Delivery Date AI is an FDA De Novo-cleared, cloud-based Software as a Medical Device (SaMD) designed to assist healthcare providers in predicting the delivery date of a pregnancy using ultrasound imaging. It is intended for use in singleton pregnancies at or between 14 0/7 and 36 6/7 weeks gestation where a reliable estimated delivery date is unavailable.

Standard dating methods rely on last menstrual period and first-trimester biometry. When those are unavailable or unreliable, due to irregular cycles, absent first-trimester ultrasound, or late presentation, clinicians are left estimating gestational age without a reliable foundation. 

Delivery Date AI provides an independent, image-based Predicted Delivery Date (PDD) to support clinical judgment in these cases.

The PDD should be used as an aid to clinical judgment, alongside standard-of-care methods for assessing gestational age. It is not intended to replace clinical expertise or serve as the sole basis for clinical decisions. If the PDD differs from the clinician's EDD by more than 10 days, a holistic reassessment of the clinical scenario and patient history is recommended.

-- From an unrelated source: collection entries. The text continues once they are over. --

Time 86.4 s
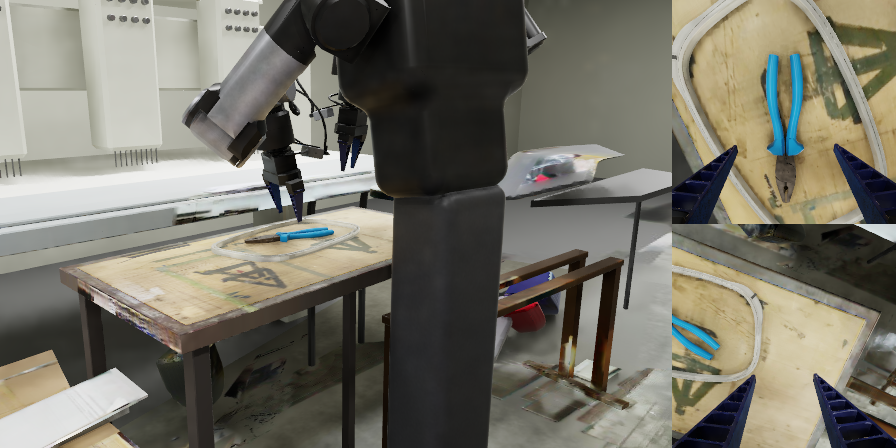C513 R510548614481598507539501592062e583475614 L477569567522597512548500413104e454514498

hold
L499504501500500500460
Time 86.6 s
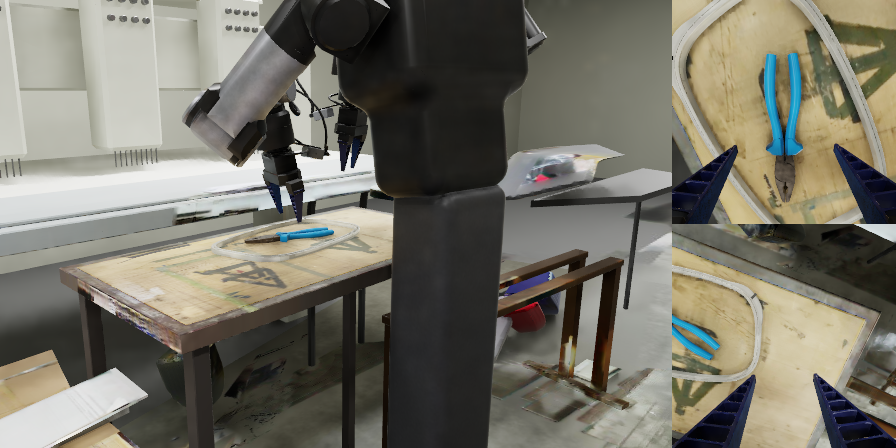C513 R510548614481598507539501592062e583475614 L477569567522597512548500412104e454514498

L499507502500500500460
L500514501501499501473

In clinical validation (N=247 suboptimally dated singleton pregnancies), Delivery Date AI achieved a Mean Absolute Error (MAE) of 15.22 days (95% CI: 13.67 to 16.77), compared to the Hadlock method's MAE of 36.41 days (95% CI: 32.88 to 39.94). This represents a 21.19-day absolute improvement over the pre-specified 7-day superiority margin (p<0.001), and a 58% reduction in prediction error compared to the current standard of care.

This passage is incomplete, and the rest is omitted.